What could we all learn from AN recovery?
We live in a culture in which it’s assumed that our thoughts can be changed simply by thinking differently, but this doesn’t work for Anorexia nor a variety of mental conditions. Instead, we must teach that thinking differently often requires doing differently to create an alternative outcome that brings us reward. What would happen if we took the lessons from AN and applied them to how we understand our thoughts and feelings in general? Many of us mistaken our feelings for fundamental truths, making us reinforce evidence of those truths by avoiding situations that make us feeling uncomfortable. What would happen if instead of trying to just think differently, we did differently?2
A person who has never run before might feel the aches and pains of the muscles and joints warming up their first time. But with consistency will get more comfortable with running and eventually experience a runner’s high.
A person who rarely leaves their house might be overwhelmed by the scents, sounds, and lights outside. But being outside consistently will help with senses adjust and eventually lead to joy in doing so.
A person who has never been on a plane before might be afraid that flying would compromise their safety. But if they flew regularly would learn that it’s actually quite safe, and pilots are highly skilled to appropriately navigate any situation that could compromise safety.
Sometimes thinking differently simply requires experience, and experience requires doing the thing that we think is scary. Cognitive flexibility does not solely depend on thinking differently but also doing differently to teach our body that there are other possibilities.
This is sarcasm directed towards how our culture overgeneralizes the factors attributing to the development of eating disorders.
In dialectical behavioral therapy, this is called “opposite action”. At Nike, this is called “just do it”.

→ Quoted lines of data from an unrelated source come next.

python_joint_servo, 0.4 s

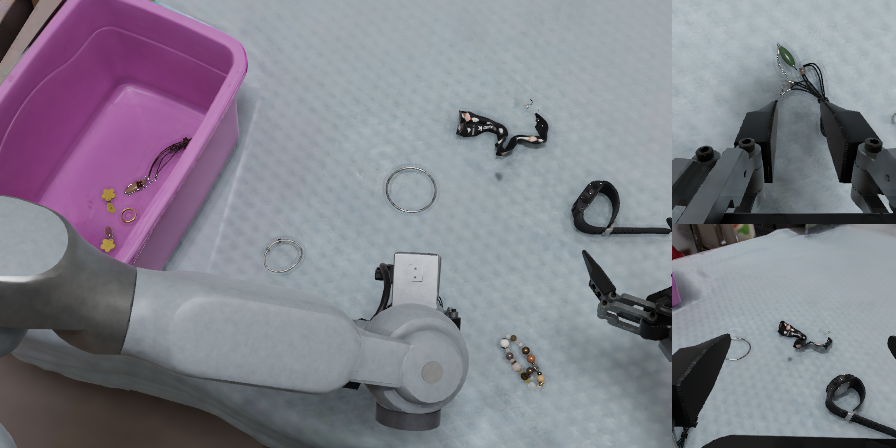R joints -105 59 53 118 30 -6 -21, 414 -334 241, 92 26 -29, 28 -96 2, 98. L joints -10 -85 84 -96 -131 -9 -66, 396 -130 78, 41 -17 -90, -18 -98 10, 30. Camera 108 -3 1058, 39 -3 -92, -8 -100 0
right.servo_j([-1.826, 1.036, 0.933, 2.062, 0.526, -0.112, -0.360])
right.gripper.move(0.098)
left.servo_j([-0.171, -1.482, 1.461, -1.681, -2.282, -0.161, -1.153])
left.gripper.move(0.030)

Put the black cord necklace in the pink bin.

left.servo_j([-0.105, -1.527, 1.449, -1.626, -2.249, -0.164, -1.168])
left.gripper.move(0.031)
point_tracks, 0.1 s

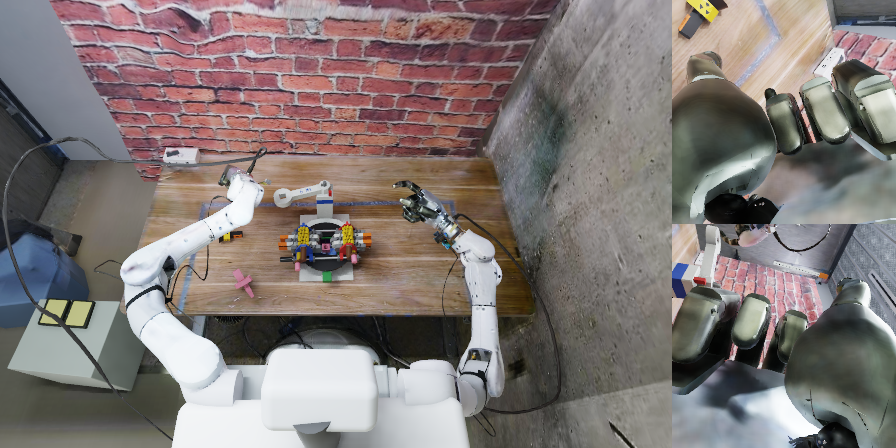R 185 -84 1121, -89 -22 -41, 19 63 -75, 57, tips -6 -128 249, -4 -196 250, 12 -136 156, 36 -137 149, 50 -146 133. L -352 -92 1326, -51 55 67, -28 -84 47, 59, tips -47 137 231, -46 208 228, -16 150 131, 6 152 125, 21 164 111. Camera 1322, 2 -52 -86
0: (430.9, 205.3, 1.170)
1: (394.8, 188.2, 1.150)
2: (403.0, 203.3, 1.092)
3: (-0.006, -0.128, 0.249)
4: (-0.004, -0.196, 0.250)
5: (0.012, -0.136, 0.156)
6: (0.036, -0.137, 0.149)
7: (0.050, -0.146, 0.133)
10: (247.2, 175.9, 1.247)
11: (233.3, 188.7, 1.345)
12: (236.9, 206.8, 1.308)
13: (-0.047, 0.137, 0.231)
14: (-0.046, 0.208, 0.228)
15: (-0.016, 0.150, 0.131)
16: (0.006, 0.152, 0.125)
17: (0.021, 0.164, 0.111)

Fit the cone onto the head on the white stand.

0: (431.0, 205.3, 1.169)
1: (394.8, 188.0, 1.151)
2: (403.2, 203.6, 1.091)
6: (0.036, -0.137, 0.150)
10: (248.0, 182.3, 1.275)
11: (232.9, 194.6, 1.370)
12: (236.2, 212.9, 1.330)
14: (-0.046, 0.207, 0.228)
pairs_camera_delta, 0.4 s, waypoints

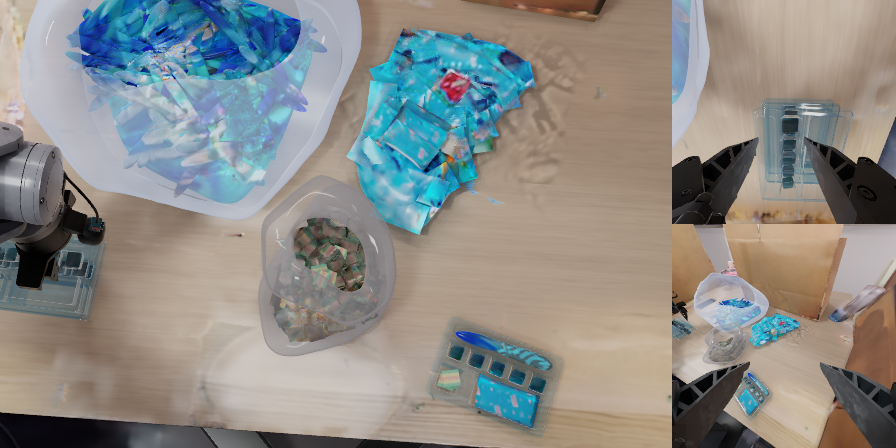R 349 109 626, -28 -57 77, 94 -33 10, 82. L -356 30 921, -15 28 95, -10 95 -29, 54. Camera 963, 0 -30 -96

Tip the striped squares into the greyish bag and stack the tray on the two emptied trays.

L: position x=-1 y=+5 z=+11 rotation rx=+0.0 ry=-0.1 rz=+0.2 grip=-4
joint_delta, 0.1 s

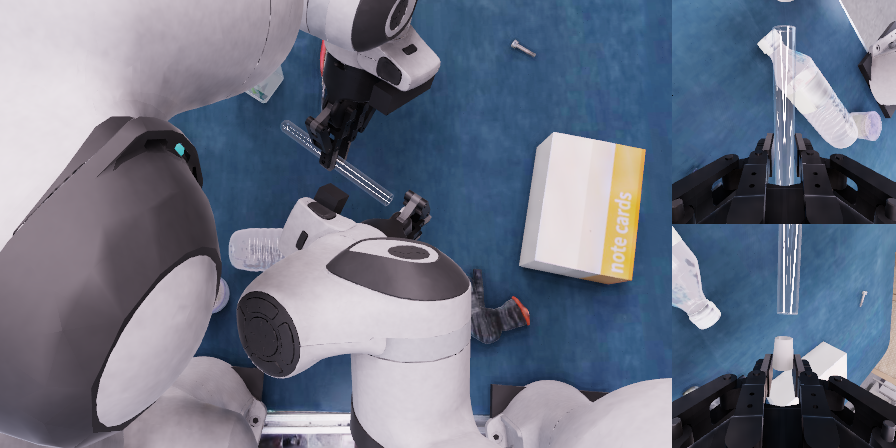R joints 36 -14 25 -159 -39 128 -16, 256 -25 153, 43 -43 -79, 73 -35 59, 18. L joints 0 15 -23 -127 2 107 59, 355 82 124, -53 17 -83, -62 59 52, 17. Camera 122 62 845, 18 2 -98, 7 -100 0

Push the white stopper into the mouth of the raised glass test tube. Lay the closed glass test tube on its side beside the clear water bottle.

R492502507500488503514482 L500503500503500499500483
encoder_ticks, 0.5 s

Thank you for taking time to write this! I've already shared it with several of my clients who are feeling stuck in their AN recovery journey. Many of whom also have OCD. Do you see that combination in your practice?
I am so glad that you are out there, equipped with the knowledge that you have, effecting change amongst some of the persons who need it most. Thank you; this was a great piece and I'm so pleased it materialised on my timeline.